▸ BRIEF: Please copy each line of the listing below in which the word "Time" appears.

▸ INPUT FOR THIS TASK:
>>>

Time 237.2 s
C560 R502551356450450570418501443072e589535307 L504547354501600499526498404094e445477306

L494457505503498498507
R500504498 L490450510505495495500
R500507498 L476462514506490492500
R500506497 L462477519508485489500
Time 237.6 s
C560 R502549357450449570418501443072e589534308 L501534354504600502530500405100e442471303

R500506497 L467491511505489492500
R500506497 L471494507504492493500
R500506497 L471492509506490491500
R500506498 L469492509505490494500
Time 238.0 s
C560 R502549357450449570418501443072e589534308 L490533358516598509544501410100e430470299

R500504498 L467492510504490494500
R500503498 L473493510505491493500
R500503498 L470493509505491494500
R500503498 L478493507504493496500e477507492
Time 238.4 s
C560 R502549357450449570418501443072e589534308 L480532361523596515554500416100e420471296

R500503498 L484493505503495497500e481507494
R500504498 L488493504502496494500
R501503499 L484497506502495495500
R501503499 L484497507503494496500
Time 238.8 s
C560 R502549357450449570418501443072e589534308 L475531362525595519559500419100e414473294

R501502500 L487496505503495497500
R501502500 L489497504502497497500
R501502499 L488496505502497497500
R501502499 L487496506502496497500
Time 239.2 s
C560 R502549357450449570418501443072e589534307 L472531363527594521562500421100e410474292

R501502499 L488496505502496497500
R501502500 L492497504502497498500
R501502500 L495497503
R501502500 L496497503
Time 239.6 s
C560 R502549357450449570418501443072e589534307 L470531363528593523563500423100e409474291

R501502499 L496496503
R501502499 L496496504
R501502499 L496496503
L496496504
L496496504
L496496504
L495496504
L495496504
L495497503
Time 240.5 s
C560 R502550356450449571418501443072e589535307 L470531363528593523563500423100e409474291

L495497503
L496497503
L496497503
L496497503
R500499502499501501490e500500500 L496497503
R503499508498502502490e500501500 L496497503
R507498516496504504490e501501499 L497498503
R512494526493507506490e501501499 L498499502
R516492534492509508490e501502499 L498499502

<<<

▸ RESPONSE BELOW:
Time 237.2 s
Time 237.6 s
Time 238.0 s
Time 238.4 s
Time 238.8 s
Time 239.2 s
Time 239.6 s
Time 240.5 s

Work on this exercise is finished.